Future Directions and Broader Implications
The implications of this research extend beyond a deeper understanding of brain tumor biology. The identification of these four distinct gene expression programs in myeloid cells provides a concrete target for the development of novel therapeutic strategies. By precisely modulating these programs, scientists could potentially enhance the immune system’s ability to recognize and attack brain tumors, thereby improving patient responses to immunotherapy.
"Scientists could one day manipulate the four programs with drugs to make immunotherapies more effective," Dr. Miller explained. "In the meantime, I hope that our approach highlights the importance of considering myeloid cells and will inspire other groups to study their roles in other tumors and patient populations."
The collaborative effort, which also included co-first authors Dr. Chadi El Farran, a postdoctoral researcher in Dr. Bernstein’s lab, and Dr. Charles Couturier, a postdoctoral researcher in Dr. Alex Shalek’s lab at the Broad and MIT, represents a significant leap forward in the fight against brain cancer. The meticulous single-cell analysis, coupled with the innovative application of cNMF, has provided an unprecedented level of detail into the immune landscape of gliomas.
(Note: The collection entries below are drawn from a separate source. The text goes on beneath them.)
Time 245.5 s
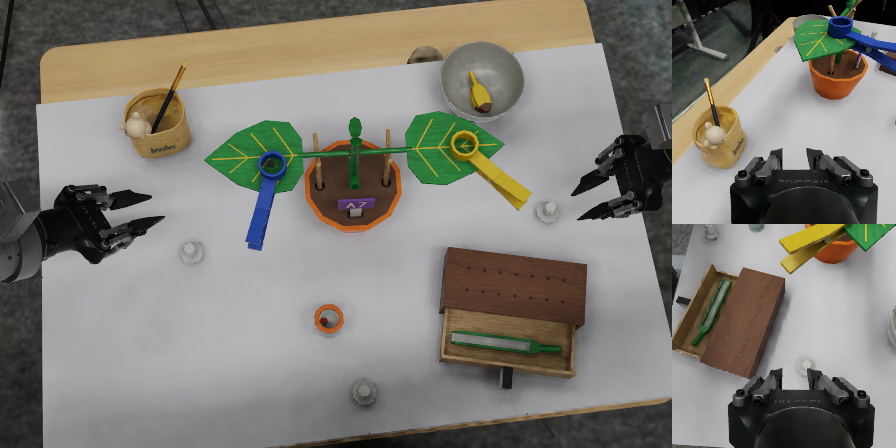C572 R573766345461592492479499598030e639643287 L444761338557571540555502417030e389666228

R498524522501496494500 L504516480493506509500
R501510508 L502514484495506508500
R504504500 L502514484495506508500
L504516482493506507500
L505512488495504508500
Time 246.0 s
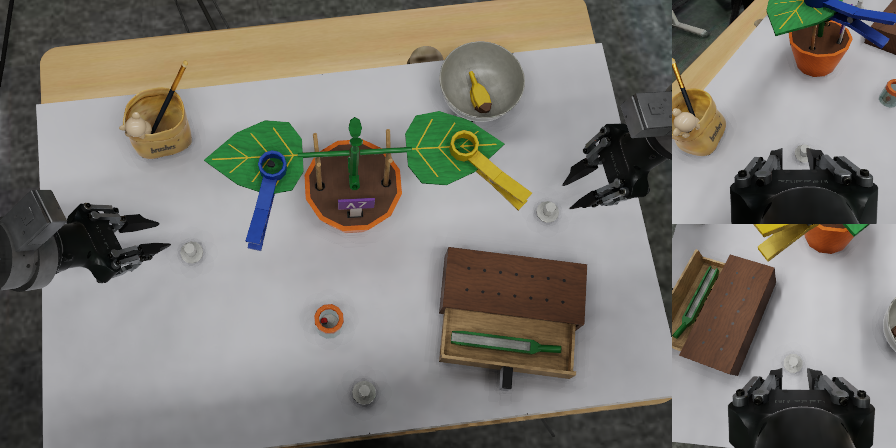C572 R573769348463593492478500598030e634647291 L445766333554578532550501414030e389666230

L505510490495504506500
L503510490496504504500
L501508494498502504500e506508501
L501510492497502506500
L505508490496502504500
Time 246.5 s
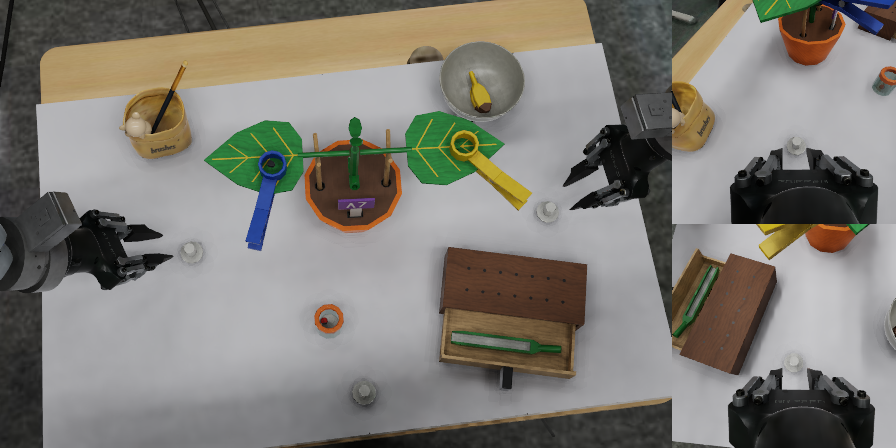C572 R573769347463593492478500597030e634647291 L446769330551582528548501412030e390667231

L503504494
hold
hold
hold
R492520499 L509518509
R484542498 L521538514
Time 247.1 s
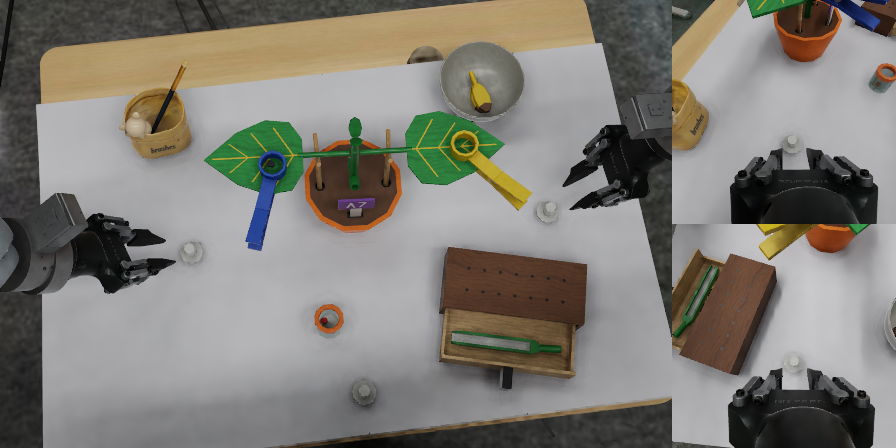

The findings are likely to prompt a re-evaluation of current treatment protocols, particularly the use of dexamethasone in conjunction with immunotherapy. Future research will undoubtedly focus on developing targeted therapies that can counteract the immunosuppressive programs identified, potentially through agents that inhibit specific signaling pathways or activate immune-promoting functions within myeloid cells. Furthermore, the study’s emphasis on myeloid cells could encourage similar in-depth analyses in other cancer types where immunotherapy efficacy is suboptimal.
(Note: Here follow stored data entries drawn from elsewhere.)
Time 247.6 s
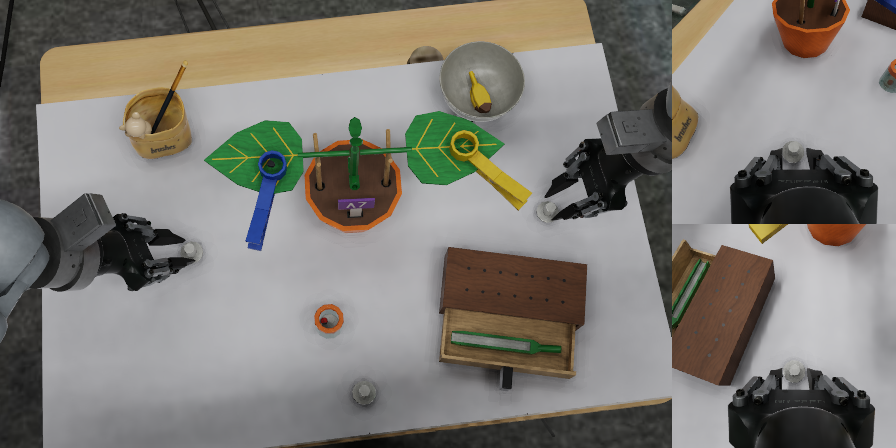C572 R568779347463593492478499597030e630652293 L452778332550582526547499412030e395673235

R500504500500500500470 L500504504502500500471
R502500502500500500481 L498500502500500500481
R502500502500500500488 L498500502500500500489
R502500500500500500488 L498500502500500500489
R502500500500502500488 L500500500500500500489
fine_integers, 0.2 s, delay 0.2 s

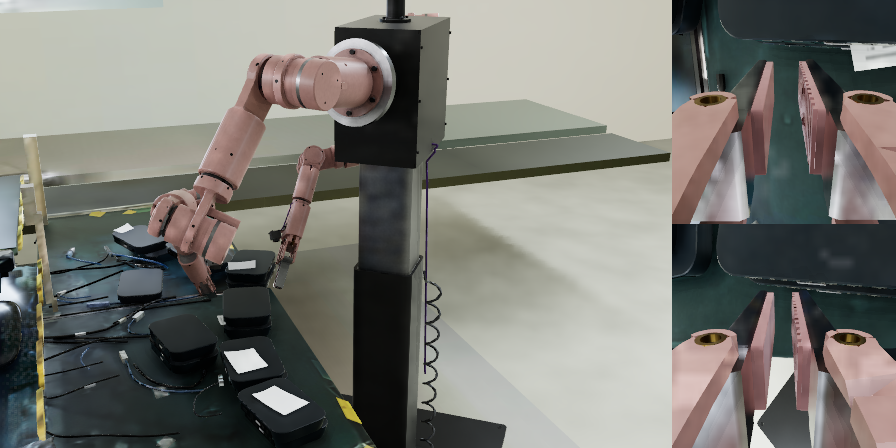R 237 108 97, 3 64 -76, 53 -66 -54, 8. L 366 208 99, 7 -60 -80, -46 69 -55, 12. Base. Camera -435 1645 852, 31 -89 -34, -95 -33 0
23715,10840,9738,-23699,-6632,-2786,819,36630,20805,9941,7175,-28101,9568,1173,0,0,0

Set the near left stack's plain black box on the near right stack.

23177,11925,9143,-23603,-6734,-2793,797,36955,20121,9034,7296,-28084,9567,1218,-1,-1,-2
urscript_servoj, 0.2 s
The research team’s commitment to translating these fundamental discoveries into clinical applications underscores the urgent need for improved treatments for brain cancer patients. By deciphering the intricate mechanisms that allow gliomas to evade immune surveillance, this work offers a beacon of hope for developing more potent and personalized immunotherapies that can finally overcome the formidable defenses of brain tumors. The roadmap provided by this study is poised to guide future investigations and, ultimately, improve the lives of those battling this devastating disease.